Toxicity & Disease – Thomas Hartung, MD, Johns Hopkins Bloomberg School of Public Health – New Technology Advances to Improve Toxicity Testing and Disease Modeling
Finding Genius Podcast
Richard Jacobs
4.4 • 1K Ratings
🗓️ 6 November 2019
⏱️ 38 minutes
🧾️ Download transcript
Summary
Thomas Hartung, MD, Johns Hopkins Bloomberg School of Public Health, delivers an insightful overview of his work studying toxicity testing improvements, organoids, and advancing technologies.

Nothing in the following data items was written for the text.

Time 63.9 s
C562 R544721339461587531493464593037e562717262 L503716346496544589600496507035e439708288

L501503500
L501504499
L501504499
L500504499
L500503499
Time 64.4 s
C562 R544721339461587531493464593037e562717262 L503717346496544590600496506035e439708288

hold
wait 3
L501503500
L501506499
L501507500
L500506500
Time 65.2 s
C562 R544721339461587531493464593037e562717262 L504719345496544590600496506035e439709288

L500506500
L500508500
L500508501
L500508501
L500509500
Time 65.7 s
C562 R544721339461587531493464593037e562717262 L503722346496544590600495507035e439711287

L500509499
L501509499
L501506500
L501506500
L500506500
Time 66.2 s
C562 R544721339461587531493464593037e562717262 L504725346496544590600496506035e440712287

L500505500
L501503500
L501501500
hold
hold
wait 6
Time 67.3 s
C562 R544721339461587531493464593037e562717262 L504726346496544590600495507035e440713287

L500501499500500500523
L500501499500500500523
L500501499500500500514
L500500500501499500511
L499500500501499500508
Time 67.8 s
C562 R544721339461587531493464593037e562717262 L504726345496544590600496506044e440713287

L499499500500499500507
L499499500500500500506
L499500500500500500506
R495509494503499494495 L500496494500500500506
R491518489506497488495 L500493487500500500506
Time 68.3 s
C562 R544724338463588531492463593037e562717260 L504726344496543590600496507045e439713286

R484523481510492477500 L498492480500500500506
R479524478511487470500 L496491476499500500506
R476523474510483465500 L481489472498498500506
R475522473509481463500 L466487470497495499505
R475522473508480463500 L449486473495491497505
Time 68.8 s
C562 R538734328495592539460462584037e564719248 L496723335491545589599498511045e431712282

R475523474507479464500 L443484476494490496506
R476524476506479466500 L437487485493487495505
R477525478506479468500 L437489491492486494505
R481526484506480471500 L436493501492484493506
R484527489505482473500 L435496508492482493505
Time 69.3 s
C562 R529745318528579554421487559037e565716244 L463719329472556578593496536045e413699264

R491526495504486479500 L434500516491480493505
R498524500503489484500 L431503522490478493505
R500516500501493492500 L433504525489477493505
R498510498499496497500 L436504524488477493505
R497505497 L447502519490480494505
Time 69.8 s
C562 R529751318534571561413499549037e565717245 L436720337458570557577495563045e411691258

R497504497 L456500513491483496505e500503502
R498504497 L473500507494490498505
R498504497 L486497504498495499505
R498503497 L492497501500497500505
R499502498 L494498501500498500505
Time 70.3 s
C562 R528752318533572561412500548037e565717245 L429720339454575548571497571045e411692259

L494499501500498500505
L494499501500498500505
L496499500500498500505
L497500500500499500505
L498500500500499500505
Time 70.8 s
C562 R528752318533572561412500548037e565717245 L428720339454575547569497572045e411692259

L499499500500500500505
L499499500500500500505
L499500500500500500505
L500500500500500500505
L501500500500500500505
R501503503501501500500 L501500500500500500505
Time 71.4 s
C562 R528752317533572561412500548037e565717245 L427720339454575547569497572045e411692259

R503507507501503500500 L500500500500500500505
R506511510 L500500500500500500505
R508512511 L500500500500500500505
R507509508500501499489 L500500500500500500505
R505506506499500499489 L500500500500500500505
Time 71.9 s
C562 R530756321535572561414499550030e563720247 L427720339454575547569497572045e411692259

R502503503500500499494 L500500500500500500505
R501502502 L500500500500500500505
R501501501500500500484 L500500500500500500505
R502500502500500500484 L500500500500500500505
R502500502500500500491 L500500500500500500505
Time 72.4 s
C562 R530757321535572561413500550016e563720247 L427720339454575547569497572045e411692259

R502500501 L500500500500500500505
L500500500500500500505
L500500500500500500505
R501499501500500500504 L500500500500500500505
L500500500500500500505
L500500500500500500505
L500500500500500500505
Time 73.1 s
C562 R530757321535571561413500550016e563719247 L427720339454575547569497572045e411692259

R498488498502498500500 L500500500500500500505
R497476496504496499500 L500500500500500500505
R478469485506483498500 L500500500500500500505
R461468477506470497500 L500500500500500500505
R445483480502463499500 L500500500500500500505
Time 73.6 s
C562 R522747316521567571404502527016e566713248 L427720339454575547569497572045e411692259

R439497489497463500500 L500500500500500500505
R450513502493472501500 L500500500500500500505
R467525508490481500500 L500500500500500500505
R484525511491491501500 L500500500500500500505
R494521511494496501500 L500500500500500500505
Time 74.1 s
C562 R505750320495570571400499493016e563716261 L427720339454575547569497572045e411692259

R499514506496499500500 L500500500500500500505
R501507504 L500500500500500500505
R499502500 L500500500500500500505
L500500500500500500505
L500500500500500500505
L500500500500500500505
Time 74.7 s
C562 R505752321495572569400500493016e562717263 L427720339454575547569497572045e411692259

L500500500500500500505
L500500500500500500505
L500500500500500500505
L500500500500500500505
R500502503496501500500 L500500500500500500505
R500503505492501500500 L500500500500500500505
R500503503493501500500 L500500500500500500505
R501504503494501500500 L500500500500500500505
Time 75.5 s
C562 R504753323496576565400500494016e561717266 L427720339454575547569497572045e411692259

Dr. Hartung has departmental affiliations with the Environmental Health and Engineering and Molecular Microbiology and Immunology departments at Johns Hopkins. Dr. Hartung's work is heavily focused on creating a paradigm shift in toxicity testing to improve overall public health. Dr. Hartung has been an integral part of the implementation of the 2007 NRC vision document known as, "Toxicity Testing in the 21st Century – a vision and a strategy."
Dr. Hartung discusses his background, and the road he has taken to arrive at his current place as a leading voice in the discussions concerning toxicity and animal testing. He explains that the technological opportunities have advanced significantly in the last few years. Dr. Hartung discusses 'organ on a chip' technologies and other advanced tissue, etc. work. As he explains, this field is permanently moving. The advancement of organoids, which are small, self-organized 3D tissue cultures that are actually derived from stem cells, is changing the way research is done.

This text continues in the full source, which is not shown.